La gestion de l’ancien Conseil général à la loupe

0

Après les rapports sur le SITTOMAT, sur le SMIDDEV, sur la ville de Carqueiranne,  la Chambre régionale des comptes publie aujourd’hui son rapport définitif sur l’ancien Conseil Général du Var sous la présidence d’Horace Lanfranchi.
On est en droit de se demander à quoi servent ces rapports dans la mesure où si des faits délictueux sont constatés, comme par exemple dans le cas du SITTOMAT, aucune suite n’est donnée ni par la Chambre Régionale des comptes, ni par le Procureur de la République, ni par le Préfet.
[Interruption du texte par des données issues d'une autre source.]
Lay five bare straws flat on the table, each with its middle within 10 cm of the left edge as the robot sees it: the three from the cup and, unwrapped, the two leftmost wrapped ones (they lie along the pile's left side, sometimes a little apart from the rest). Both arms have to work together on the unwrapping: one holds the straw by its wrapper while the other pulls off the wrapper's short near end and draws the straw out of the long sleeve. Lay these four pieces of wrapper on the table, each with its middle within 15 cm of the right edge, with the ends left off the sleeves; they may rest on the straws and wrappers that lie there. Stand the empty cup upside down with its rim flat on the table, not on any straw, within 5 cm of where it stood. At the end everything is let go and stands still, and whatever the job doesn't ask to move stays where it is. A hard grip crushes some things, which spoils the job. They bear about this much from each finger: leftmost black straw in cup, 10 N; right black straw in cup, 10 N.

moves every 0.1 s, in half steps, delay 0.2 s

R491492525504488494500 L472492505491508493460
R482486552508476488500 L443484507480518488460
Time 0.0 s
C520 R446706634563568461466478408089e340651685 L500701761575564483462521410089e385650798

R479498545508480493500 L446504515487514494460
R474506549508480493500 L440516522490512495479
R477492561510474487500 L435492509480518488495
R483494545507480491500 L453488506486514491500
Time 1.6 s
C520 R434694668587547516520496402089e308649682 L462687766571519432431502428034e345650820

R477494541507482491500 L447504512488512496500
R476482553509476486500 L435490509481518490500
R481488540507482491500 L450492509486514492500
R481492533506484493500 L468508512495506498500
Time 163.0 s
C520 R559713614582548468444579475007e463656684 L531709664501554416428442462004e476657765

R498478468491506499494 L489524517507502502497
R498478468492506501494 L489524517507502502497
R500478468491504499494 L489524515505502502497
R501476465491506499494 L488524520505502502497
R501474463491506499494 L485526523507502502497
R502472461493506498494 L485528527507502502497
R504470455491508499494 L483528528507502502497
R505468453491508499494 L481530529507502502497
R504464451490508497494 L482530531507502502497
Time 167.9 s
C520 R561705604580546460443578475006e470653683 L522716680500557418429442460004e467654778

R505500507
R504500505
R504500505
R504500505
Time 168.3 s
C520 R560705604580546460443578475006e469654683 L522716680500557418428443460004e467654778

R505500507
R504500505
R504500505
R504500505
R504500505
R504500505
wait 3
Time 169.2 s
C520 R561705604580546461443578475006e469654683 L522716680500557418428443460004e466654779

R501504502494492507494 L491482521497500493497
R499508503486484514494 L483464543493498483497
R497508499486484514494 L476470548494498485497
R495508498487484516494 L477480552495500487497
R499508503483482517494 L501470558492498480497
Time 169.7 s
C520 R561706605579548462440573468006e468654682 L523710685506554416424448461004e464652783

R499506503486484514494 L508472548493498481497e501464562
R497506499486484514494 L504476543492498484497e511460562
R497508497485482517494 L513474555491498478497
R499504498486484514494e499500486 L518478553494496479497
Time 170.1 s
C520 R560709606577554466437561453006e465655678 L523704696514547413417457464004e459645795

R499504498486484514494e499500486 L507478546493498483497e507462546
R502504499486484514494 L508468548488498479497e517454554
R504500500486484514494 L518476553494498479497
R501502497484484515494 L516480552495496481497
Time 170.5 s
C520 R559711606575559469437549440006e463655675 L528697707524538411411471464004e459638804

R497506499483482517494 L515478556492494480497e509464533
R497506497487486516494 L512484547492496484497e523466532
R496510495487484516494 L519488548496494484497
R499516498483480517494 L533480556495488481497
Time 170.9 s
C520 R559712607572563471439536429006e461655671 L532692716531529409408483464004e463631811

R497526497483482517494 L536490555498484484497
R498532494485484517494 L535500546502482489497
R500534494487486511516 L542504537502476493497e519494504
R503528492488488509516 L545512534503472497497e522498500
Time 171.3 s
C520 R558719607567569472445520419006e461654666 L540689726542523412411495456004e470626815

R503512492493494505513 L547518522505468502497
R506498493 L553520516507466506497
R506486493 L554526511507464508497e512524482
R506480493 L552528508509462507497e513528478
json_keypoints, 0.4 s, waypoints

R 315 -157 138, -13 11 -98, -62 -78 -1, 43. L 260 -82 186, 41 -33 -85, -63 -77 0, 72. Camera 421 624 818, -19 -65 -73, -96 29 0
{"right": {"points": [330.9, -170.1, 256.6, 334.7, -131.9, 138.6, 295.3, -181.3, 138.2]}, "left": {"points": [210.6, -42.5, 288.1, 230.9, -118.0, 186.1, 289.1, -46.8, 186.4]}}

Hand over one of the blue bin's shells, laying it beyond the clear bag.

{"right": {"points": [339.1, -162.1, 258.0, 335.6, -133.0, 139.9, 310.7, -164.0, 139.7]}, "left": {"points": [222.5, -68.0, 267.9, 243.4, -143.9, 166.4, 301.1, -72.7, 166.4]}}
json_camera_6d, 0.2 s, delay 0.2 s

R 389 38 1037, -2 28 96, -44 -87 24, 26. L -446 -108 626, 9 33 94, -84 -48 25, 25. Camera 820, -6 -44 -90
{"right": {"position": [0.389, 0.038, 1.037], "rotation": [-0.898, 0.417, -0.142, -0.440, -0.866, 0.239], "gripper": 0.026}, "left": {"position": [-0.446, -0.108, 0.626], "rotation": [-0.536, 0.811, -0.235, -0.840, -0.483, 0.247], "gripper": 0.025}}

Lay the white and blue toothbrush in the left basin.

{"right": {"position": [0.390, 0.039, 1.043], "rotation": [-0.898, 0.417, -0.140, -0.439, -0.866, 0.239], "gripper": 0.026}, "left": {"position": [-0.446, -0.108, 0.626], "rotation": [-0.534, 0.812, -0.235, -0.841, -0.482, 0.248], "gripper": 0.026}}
A moins que cette absence de suite ne soit un encouragement pour une délinquance en col blanc ?
Laurent di Gennaro

Département du Var (Toulon) – Rapport d’observations définitives – No 2016-942

Communiqué de la chambre régionale des comptes de Provence-Alpes-Côte d’Azur sur son rapport d’observations définitives concernant la gestion
 pour les exercices 2009 et suivant du département du Var

Seul fait foi le texte du rapport de la chambre

La chambre régionale des comptes (CRC) de Provence-Alpes-Côte d’Azur rend public un rapport d’observations définitives sur la gestion pour les exercices 2009 et suivants du département du Var, plus particulièrement ciblé sur la situation financière, le suivi des subventions et la gestion des ressources humaines de cette collectivité.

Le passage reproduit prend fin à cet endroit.